Okta and VMware are integrating their respective identity-management and managed digital-workspace technologies to enable context-aware authentication from desktop and mobile devices.

The partnership, one of several revealed at Okta’s annual Oktane conference last week in Las Vegas, is a joint-engineering effort that will give VMware’s Workspace ONE clients single sign-on (SSO), multifactor authentication (MFA) and ultimately conditional access to the 5,500 applications and SaaS solutions integrated with the Okta Identity Cloud portfolio.

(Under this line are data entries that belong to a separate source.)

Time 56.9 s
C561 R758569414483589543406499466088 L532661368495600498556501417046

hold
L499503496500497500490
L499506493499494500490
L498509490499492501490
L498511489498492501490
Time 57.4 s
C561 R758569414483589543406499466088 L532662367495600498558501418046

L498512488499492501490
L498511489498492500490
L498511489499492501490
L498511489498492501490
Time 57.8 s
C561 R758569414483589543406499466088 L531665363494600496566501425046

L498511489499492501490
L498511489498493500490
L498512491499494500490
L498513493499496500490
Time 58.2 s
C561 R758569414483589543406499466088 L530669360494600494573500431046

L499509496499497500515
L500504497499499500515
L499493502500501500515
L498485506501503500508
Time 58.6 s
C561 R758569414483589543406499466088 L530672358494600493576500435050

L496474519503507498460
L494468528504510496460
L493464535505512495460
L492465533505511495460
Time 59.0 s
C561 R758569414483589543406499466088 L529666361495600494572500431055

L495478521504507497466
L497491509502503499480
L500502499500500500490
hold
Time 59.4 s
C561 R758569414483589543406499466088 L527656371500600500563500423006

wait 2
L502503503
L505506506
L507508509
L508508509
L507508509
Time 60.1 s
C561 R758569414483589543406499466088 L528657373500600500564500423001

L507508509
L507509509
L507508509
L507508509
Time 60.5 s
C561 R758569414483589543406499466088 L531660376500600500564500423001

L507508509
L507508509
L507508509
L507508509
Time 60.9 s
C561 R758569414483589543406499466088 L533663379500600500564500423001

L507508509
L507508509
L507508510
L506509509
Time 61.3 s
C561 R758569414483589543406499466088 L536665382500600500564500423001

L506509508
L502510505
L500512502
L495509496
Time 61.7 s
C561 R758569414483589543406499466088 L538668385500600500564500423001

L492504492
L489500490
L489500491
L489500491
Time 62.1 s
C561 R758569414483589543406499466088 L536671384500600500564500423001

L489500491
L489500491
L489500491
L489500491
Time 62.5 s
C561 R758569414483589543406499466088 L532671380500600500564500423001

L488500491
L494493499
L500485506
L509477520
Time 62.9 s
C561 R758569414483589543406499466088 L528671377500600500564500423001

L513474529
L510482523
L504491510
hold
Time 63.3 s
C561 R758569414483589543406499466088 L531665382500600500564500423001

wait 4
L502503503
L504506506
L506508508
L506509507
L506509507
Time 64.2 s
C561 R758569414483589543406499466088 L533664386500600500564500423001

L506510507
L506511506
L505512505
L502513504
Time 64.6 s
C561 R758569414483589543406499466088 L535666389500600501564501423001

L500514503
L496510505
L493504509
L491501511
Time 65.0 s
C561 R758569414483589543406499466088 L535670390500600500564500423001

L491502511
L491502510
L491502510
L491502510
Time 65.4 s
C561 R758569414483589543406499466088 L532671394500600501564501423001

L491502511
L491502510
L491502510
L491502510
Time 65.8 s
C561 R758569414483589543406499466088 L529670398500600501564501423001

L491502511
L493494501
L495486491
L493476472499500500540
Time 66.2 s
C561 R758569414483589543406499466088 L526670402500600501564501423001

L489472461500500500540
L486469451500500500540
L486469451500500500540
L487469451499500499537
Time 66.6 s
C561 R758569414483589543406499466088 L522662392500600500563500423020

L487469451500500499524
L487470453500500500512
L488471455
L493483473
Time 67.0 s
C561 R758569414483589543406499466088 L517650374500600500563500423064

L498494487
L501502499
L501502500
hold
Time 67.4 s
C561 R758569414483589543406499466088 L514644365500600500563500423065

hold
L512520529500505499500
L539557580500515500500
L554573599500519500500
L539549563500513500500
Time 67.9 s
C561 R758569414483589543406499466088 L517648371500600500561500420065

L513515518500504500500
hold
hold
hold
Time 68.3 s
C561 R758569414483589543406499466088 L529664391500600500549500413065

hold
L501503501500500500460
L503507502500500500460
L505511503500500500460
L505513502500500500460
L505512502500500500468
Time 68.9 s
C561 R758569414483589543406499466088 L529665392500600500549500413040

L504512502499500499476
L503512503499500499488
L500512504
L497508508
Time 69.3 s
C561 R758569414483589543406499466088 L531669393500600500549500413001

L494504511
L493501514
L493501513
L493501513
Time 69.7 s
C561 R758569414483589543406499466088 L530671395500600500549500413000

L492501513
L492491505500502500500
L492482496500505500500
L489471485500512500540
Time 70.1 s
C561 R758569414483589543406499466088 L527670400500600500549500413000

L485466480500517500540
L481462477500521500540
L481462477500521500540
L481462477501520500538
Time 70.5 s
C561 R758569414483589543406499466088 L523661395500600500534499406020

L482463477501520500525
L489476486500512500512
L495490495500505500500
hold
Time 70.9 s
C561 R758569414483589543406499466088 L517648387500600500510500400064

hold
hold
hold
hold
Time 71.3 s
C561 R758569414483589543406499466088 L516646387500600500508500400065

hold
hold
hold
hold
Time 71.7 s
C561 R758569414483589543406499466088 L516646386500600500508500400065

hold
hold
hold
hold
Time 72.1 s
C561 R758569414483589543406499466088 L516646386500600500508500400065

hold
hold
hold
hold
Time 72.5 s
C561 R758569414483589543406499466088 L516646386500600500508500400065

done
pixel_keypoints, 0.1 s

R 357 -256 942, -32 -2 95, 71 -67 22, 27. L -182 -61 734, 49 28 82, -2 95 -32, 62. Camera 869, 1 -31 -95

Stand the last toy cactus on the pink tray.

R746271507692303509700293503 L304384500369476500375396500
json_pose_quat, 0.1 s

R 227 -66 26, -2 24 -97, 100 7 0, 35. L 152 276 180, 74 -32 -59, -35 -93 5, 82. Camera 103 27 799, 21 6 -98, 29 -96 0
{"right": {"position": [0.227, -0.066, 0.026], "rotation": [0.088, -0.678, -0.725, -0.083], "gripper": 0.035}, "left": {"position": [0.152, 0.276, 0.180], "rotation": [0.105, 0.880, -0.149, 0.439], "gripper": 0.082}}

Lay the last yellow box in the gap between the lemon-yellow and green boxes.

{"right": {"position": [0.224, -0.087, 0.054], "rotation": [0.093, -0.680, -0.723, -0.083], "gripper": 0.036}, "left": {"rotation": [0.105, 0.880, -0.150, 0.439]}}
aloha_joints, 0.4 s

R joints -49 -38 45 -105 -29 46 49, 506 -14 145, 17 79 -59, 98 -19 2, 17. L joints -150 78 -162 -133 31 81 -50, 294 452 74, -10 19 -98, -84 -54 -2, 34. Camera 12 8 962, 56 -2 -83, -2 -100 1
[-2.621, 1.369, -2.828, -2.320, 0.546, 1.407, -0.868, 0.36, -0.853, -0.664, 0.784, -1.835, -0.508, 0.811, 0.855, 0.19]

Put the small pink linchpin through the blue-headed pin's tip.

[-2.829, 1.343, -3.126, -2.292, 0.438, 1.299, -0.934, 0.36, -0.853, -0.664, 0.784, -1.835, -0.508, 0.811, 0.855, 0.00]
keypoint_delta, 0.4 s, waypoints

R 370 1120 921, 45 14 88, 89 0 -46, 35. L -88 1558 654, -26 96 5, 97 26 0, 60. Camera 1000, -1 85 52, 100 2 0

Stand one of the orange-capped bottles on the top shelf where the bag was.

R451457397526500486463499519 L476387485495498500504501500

The partnership is a boon to VMware partners proposing or supporting Workspace ONE to customers seeking stronger identity management and MFA capabilities with connectivity to Okta’s extensive ecosystem. It’s a veiled strike against Microsoft, which has made Azure Active Directory the cornerstone of bringing SSO to enterprises and commercial organizations. Azure AD is the identity-management service for Microsoft 365 and its piece parts, which includes various SKUs of Enterprise Management + Security (EMS), Intune, Office 365 and Dynamics 365. Okta and VMware individually were already among those offering the most formidable alternatives to Microsoft’s widely deployed identity management and unified endpoint management (UEM) solution. By banding together, Okta co-founder and CEO Todd McKinnon believes both companies can offer a more flexible authentication and workspace-management solution.

“Companies like Microsoft want you to use Office 365, Dynamics CRM [and] OneDrive; they don’t want you to use to use Box, Google Apps and Salesforce. It’s not their motivation,” McKinnon said in his keynote address at Oktane. “We don’t have a horse in the race. We want you to use the technology that’s going to make you most successful. This is our most important differentiator. Every product we build leverages these integrations to that effect.”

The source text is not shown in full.